India's population is genetically one of the most diverse in the world, yet it remains underrepresented in global datasets. In a study publishing in the Cell Press journal Cell, researchers analyzed genomic data from more than 2,700 people from across India, capturing genetic variation from most geographic regions, linguistic groups, and communities. They found that most modern-day Indian people's ancestry can be traced back to Neolithic Iranian farmers, Eurasian Steppe pastoralists, and South Asian hunter-gatherers.

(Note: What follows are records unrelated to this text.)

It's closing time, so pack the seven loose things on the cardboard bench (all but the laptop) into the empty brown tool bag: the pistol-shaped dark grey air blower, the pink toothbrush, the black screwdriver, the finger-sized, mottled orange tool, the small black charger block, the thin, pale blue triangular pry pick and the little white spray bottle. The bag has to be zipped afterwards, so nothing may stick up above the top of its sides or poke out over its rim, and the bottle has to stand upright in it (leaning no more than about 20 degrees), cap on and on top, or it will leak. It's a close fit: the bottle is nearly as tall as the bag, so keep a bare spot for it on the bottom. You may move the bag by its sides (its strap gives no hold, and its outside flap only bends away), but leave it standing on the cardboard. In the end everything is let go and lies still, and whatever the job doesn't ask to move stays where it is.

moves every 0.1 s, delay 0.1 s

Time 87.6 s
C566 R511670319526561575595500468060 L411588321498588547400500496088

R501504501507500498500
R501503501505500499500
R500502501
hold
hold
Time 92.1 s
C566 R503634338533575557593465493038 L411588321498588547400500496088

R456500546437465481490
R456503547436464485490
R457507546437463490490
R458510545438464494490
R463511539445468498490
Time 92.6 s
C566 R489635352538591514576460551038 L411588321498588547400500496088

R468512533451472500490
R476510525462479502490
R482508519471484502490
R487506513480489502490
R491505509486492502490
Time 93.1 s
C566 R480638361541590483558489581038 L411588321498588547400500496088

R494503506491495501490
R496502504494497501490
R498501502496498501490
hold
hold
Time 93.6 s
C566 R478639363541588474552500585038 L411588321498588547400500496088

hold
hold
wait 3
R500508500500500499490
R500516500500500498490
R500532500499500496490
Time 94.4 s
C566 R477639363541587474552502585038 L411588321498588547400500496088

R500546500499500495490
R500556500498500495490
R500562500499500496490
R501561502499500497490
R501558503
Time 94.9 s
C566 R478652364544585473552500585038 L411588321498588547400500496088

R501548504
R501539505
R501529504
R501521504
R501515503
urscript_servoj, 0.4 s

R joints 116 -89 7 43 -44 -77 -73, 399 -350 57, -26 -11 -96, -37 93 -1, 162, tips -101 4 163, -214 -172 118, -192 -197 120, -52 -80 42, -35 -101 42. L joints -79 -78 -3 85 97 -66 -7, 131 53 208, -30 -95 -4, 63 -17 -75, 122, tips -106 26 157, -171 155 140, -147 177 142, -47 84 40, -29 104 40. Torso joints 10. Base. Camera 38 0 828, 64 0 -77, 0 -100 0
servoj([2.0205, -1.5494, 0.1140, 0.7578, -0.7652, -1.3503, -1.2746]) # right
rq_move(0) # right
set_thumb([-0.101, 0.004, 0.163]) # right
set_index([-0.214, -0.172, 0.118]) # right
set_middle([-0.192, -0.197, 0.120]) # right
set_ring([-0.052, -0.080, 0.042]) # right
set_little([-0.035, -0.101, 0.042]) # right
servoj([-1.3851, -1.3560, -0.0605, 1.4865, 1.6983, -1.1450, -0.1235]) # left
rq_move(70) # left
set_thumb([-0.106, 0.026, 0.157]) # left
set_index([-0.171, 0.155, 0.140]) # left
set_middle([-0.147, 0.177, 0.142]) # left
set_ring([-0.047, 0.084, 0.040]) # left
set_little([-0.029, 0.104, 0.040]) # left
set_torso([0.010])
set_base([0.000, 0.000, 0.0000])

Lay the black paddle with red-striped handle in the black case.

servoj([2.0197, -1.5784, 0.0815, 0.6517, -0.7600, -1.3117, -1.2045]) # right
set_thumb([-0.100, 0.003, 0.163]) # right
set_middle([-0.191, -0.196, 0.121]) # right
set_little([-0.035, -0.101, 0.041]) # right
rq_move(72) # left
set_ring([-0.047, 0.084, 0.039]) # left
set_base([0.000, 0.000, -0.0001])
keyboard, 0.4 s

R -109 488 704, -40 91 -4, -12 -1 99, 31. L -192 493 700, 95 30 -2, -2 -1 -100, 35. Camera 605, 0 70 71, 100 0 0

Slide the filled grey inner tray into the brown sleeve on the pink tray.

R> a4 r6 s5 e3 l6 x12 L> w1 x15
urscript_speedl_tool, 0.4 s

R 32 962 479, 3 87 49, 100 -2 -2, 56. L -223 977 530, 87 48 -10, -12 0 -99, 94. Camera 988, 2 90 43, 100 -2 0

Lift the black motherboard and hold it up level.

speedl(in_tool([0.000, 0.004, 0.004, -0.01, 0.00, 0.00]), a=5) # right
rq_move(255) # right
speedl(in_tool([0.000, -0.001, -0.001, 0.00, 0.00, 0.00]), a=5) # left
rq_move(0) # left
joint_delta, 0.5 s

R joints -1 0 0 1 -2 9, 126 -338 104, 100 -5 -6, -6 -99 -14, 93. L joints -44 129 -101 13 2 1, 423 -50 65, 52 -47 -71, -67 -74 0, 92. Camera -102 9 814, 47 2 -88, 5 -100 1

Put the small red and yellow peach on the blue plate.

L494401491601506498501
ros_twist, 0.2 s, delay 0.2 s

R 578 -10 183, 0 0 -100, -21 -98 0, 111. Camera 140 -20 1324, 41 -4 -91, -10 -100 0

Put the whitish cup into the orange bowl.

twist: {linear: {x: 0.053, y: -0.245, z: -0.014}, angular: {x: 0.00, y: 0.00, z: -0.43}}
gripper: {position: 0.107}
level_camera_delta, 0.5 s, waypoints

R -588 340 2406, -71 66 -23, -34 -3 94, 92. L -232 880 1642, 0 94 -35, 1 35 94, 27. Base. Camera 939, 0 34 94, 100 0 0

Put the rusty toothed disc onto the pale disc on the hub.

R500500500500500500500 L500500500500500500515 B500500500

"This study fills a critical gap and reshapes our understanding of how ancient migrations, archaic admixture, and social structures have shaped Indian genetic variation," says senior author Priya Moorjani of the University of California, Berkeley. "Studying these subpopulations allows us to explore how ancient ancestry, geography, language, and social practices interacted to shape genetic variation. We hope our study will provide a deeper understanding of the origin of functional variation and inform precision health strategies in India."
The researchers used data from the Longitudinal Aging Study in India, Diagnostic Assessment of Dementia (LASI-DAD) and generated whole-genome sequences from 2,762 individuals in India, including people who spoke a range of different languages. They used these data to reconstruct the evolutionary history of India over the past 50,000 years at fine scale, showing how history impacts adaptation and disease in present-day Indians. They showed that most Indians derive ancestry from populations related to three ancestral groups: Neolithic Iranian farmers, Eurasian Steppe pastoralists, and South Asian hunter-gatherers.
"In India, genetic and linguistic variation often go hand in hand, shaped by ancient migrations and social practices," says lead author Elise Kerdoncuff of UC-Berkeley. "Ensuring linguistic variation among the people whose genomes we include helps prevent biased interpretations of genetic patterns and uncover functional variation related to all major communities to inform both evolutionary research and future biomedical surveys."
One of the key goals of the study was to understand how India's complex population history has shaped genetic variation related to disease. In India, many subpopulations have an increased risk of recessive genetic disorders, which is due largely to historical isolation and marrying within communities.
Another focus was on the impact of archaic hominin ancestry—specifically, Neanderthal and Denisovan—on disease susceptibility. For example, some of the genes inherited from these archaic groups have an impact on immune functions.
"One of the most striking and unexpected findings was that India harbors the highest variation in Neanderthal ancestry among non-Africans," says co-lead author Laurits Skov, also of UC-Berkeley. "This allowed us to reconstruct around 50% of the Neanderthal genome and 20% of the Denisovan genome from Indian individuals, more than any other previous archaic ancestry study."
One constraint of this work was the limited availability of ancient DNA from South and Central Asia. As more ancient genomes become available, the researchers will be able to refine this work and identify the source of Neolithic Iranian farmer and Steppe pastoralist-related ancestry in contemporary Indians. They also plan to continue studying the LASI-DAD cohort to enable a closer look at the source of the genetic adaptations and disease variants across India.